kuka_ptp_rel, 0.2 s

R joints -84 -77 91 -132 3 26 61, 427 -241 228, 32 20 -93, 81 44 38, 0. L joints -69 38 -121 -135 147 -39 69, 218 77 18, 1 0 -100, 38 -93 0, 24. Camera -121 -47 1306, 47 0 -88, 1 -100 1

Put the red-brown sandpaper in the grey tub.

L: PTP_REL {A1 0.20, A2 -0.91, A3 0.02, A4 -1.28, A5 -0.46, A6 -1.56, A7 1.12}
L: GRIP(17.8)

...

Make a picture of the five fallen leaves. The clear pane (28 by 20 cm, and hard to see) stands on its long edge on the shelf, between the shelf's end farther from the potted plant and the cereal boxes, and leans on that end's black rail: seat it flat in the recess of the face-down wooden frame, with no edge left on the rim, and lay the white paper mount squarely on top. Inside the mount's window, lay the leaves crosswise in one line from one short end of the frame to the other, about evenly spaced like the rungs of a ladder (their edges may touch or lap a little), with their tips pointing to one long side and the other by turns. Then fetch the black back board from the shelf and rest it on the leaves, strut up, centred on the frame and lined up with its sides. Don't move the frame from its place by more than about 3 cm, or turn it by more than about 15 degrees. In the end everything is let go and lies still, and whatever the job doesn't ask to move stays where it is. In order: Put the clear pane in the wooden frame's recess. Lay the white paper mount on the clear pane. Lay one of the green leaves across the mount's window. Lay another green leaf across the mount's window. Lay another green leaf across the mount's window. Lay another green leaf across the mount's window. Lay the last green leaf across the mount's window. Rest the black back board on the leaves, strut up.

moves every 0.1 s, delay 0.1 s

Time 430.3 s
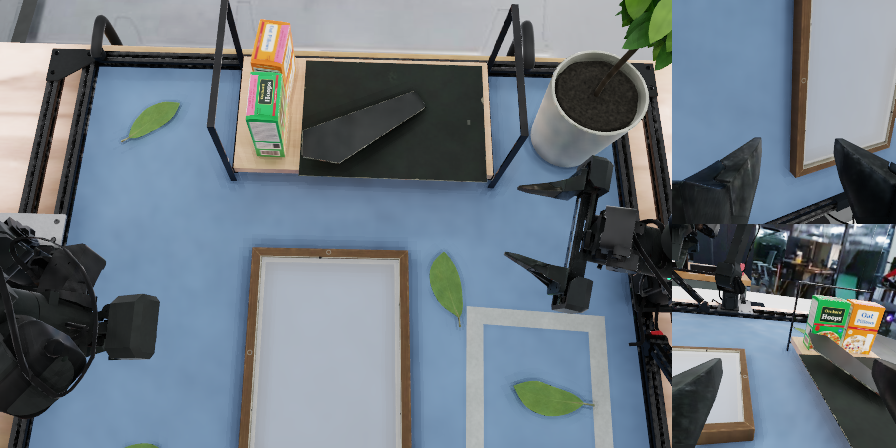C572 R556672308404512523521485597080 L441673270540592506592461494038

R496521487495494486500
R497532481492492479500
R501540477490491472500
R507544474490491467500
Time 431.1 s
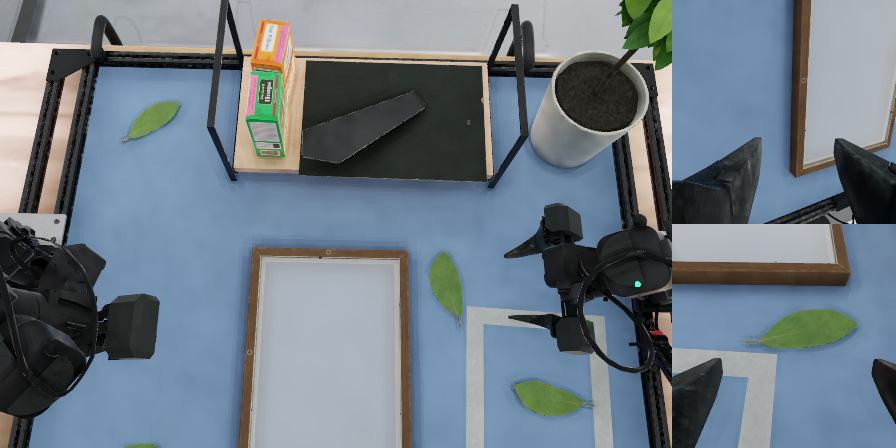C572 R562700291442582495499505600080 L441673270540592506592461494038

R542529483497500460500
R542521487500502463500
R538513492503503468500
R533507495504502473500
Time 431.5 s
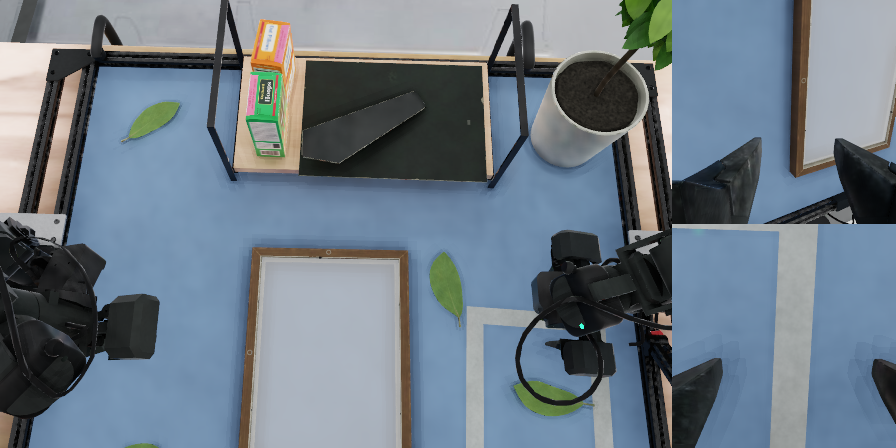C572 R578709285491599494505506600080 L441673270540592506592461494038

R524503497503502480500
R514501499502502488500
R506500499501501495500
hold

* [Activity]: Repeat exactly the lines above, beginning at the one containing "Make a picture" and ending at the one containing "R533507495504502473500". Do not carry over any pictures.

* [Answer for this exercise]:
Make a picture of the five fallen leaves. The clear pane (28 by 20 cm, and hard to see) stands on its long edge on the shelf, between the shelf's end farther from the potted plant and the cereal boxes, and leans on that end's black rail: seat it flat in the recess of the face-down wooden frame, with no edge left on the rim, and lay the white paper mount squarely on top. Inside the mount's window, lay the leaves crosswise in one line from one short end of the frame to the other, about evenly spaced like the rungs of a ladder (their edges may touch or lap a little), with their tips pointing to one long side and the other by turns. Then fetch the black back board from the shelf and rest it on the leaves, strut up, centred on the frame and lined up with its sides. Don't move the frame from its place by more than about 3 cm, or turn it by more than about 15 degrees. In the end everything is let go and lies still, and whatever the job doesn't ask to move stays where it is. In order: Put the clear pane in the wooden frame's recess. Lay the white paper mount on the clear pane. Lay one of the green leaves across the mount's window. Lay another green leaf across the mount's window. Lay another green leaf across the mount's window. Lay another green leaf across the mount's window. Lay the last green leaf across the mount's window. Rest the black back board on the leaves, strut up.

moves every 0.1 s, delay 0.1 s

Time 430.3 s
C572 R556672308404512523521485597080 L441673270540592506592461494038

R496521487495494486500
R497532481492492479500
R501540477490491472500
R507544474490491467500
Time 431.1 s
C572 R562700291442582495499505600080 L441673270540592506592461494038

R542529483497500460500
R542521487500502463500
R538513492503503468500
R533507495504502473500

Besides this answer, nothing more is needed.